Plus que la quantité, c’est la diversité de sa production qui rebute depuis quatre décennies les labels importants. Cependant, à force de clips télévisés bon enfant dans les années 80, puis grâce à l’accès à une reconnaissance plus durable à travers sa nouvelle visibilité sur internet, un nombre croissant de maisons de disques audacieuses s’intéressèrent à R. Stevie Moore et envisagèrent la possibilité de lui proposer un enregistrement ou un simple rachat de licence pour publier quelques morceaux de son vaste catalogue.
En qualité de pionnier en la matière, le label parisien New Rose Records fit paraître en 1984 une compilation sous la forme d’un double album épique et dévergondé, Everything You Always Wanted to Know About R. Stevie Moore But Were Afraid To Ask. Ce fut une nouvelle étape importante dans la reconnaissance du musicien puisque New Rose le décrivit comme “l’un des meilleurs songwriters de tous les temps”. Chantilly Lace, une reprise new-wave suggestive de J.P. Richardson, eut un succès suffisant pour que Moore soit accueilli en France avec un enthousiasme inattendu lors de la visite promotionnelle qui suivit.
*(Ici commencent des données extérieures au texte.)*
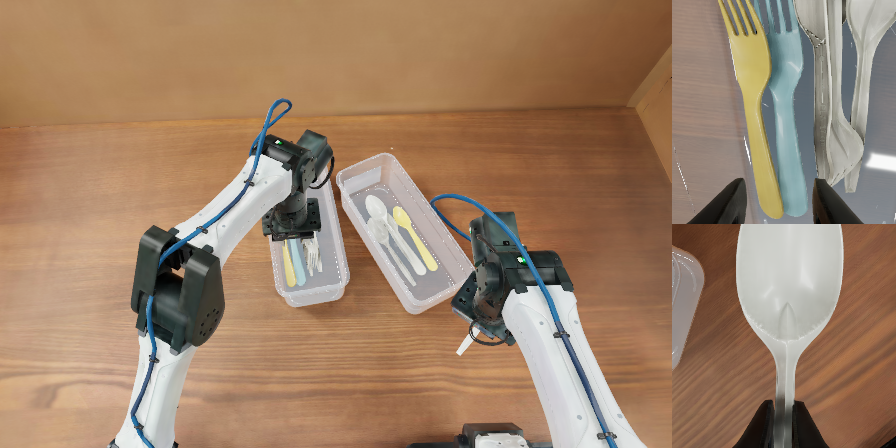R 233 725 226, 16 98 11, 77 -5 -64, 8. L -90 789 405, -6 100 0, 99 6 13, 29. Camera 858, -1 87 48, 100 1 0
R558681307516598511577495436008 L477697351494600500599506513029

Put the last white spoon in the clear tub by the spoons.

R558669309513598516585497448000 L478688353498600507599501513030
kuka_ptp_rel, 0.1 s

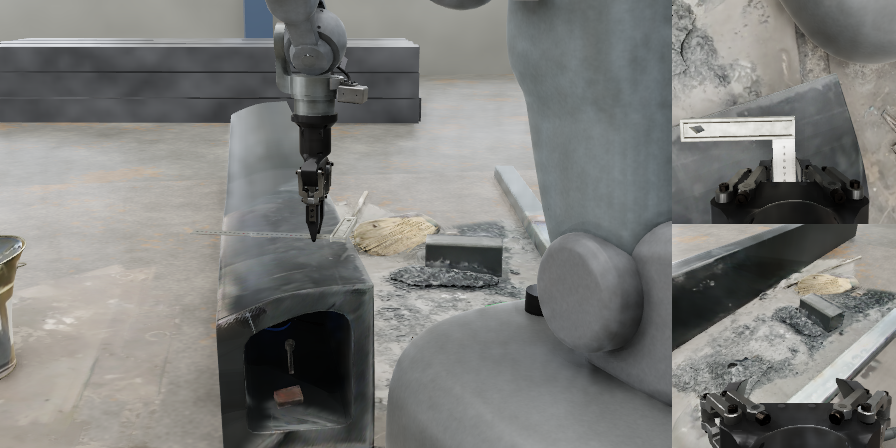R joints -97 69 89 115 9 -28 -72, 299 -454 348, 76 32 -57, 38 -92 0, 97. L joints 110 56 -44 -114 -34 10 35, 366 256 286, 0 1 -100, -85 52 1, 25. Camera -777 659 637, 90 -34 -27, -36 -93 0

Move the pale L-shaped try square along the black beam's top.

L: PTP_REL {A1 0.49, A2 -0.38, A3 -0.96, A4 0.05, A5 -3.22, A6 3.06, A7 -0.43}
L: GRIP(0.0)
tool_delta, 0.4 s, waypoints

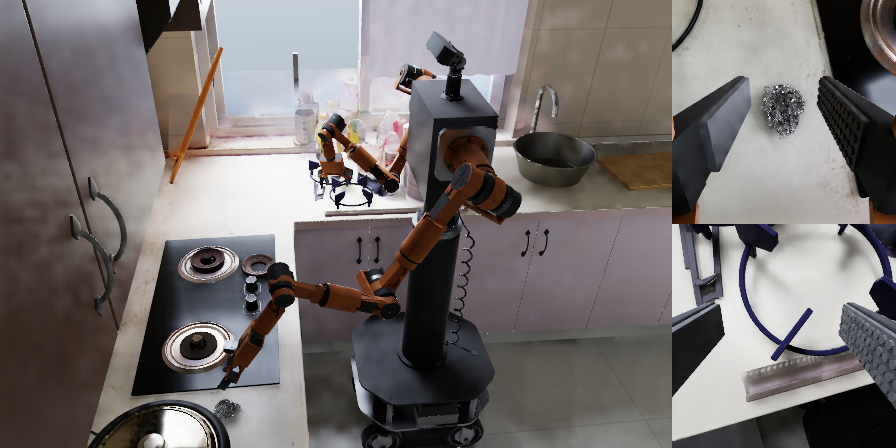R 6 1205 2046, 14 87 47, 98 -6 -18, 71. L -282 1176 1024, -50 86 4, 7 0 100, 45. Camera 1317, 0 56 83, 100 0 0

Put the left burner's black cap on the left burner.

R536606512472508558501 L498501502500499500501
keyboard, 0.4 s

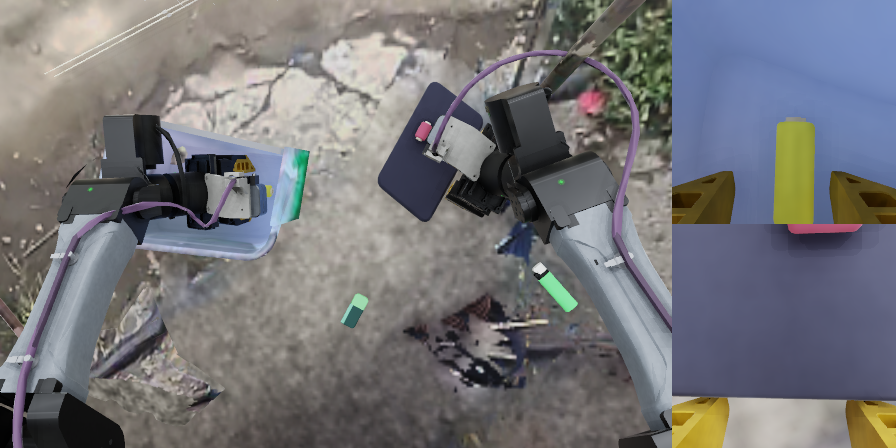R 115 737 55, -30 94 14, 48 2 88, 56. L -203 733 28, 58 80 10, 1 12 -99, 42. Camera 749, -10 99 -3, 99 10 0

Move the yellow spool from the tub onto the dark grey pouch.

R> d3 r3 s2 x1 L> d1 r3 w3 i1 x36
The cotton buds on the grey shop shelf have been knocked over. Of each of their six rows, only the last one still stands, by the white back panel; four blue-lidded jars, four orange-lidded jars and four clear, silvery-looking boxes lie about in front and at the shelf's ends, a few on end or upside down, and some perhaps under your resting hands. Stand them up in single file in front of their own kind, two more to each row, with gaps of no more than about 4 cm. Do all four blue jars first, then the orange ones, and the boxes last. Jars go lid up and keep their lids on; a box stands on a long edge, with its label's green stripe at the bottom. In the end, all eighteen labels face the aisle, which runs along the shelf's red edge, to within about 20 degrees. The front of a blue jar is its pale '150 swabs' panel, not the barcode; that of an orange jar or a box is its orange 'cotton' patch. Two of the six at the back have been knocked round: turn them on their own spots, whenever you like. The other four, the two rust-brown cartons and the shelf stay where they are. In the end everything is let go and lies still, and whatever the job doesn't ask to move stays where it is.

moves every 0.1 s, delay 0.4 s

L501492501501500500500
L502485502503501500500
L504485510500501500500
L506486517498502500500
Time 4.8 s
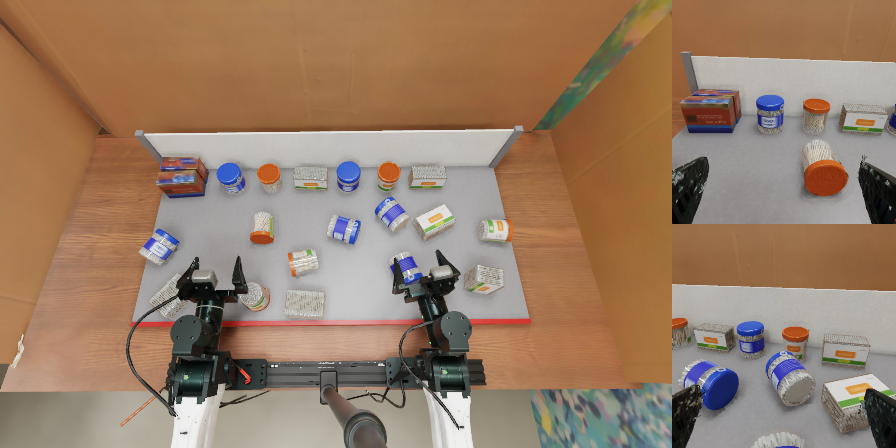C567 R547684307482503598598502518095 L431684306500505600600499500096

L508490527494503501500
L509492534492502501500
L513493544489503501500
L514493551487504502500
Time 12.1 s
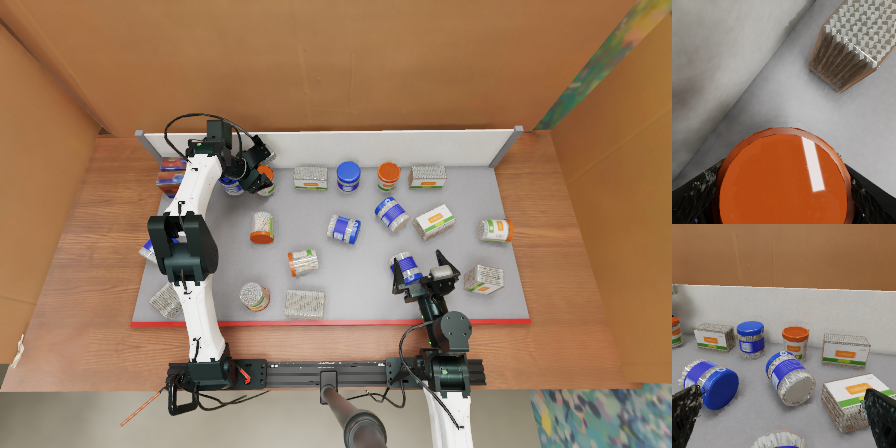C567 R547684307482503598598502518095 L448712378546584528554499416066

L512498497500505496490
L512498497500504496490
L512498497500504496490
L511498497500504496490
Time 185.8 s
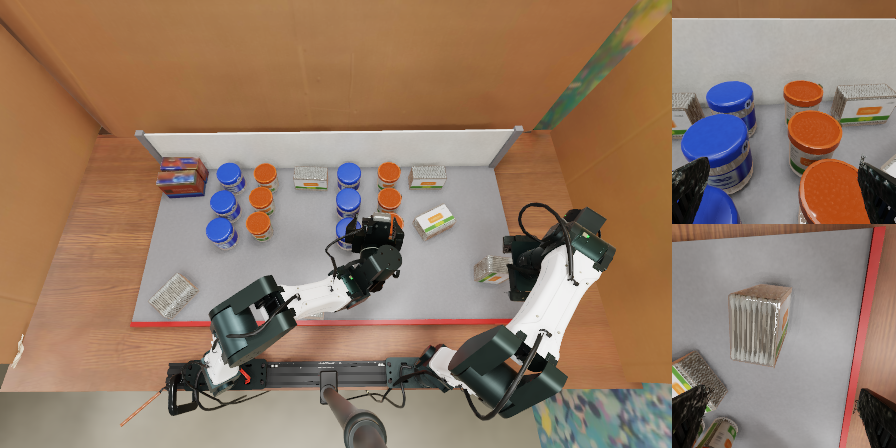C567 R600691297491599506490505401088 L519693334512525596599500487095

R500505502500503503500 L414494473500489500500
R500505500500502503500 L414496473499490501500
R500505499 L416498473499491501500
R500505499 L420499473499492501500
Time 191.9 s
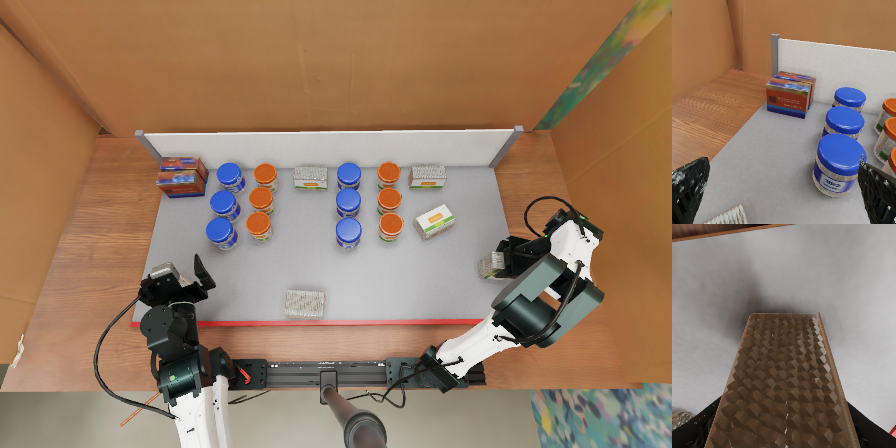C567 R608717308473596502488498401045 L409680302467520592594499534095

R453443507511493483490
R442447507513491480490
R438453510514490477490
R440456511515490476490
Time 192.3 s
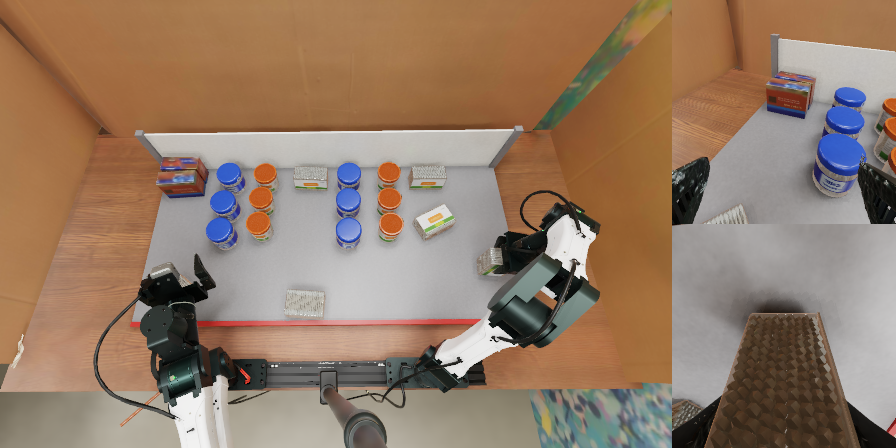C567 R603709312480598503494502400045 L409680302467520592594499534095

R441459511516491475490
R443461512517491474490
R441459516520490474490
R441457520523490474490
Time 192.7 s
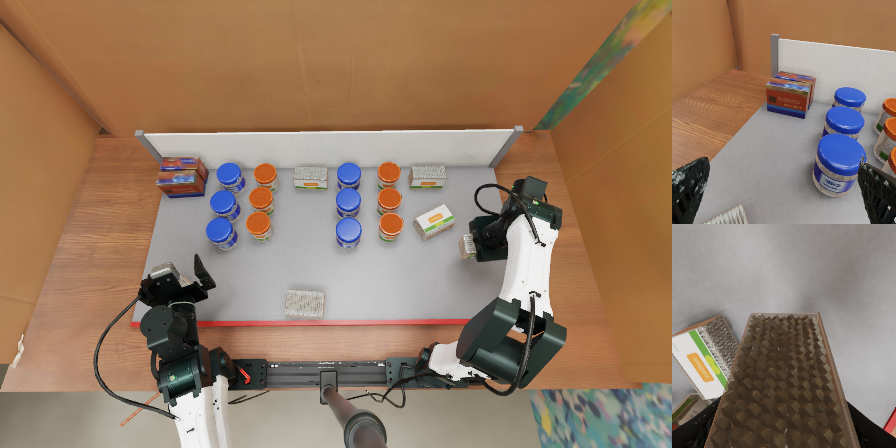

Le très new-wave I Just Wanna Feel You était aussi bien de son époque, et par le biais de laquelle Moore (re)découvrait son sex-appeal. C’est amusant que le label lui ait donné l’accolade de meilleur songwriter tout en faisant en sorte que la lubrique Chantilly Lace soit le single diffusé pour promouvoir la compilation, plutôt qu’une chanson personnelle de Moore telle que I Wish i Could Sing ou I Wanna Hit You. New Rose avait décidé de présenter le musicien comme un cas aussi délirant que sulfureux. IL fallait se plonger plus avant dans le disque pour s’apercevoir qu’il savait parfaitement balancer les sentiments sincères avec les provocations amusantes, sans se départir d’une gravité en filigrane.
Le musicien continue dans les années 2000 donner licence pour l’utilisation de son travail, que ce soit dans le cadre de compilations ou d’albums plus ou moins originaux. La label Cherry Red, notamment, a produit et largement distribué deux compilations, Meet the R. Stevie Moore ! (2008) et Me Too (2009). R. Stevie Moore collabore avec de nombreux musiciens underground dans lesquels il peut reconnaître une part de lui–même : Ariel Pink, Mike Watt, Jason Falkner, Eric Matthews, Penn Jillette, Dr. Dog, MGMT, Mark Vidler, et d’autres. Il choisit l’année 2011 pour s’embarquer dans sa première tournée, notamment en Europe, accompagné du jeune duo New-Yorkais Tropical Ooze. Comme pour le nouvel album, Advanced (2011), dont Moore est particulièrement fier, la tournée pourra se concrétiser grâce à la plate-forme de recueil de fonds Kickstarter – une première pour un self-made man.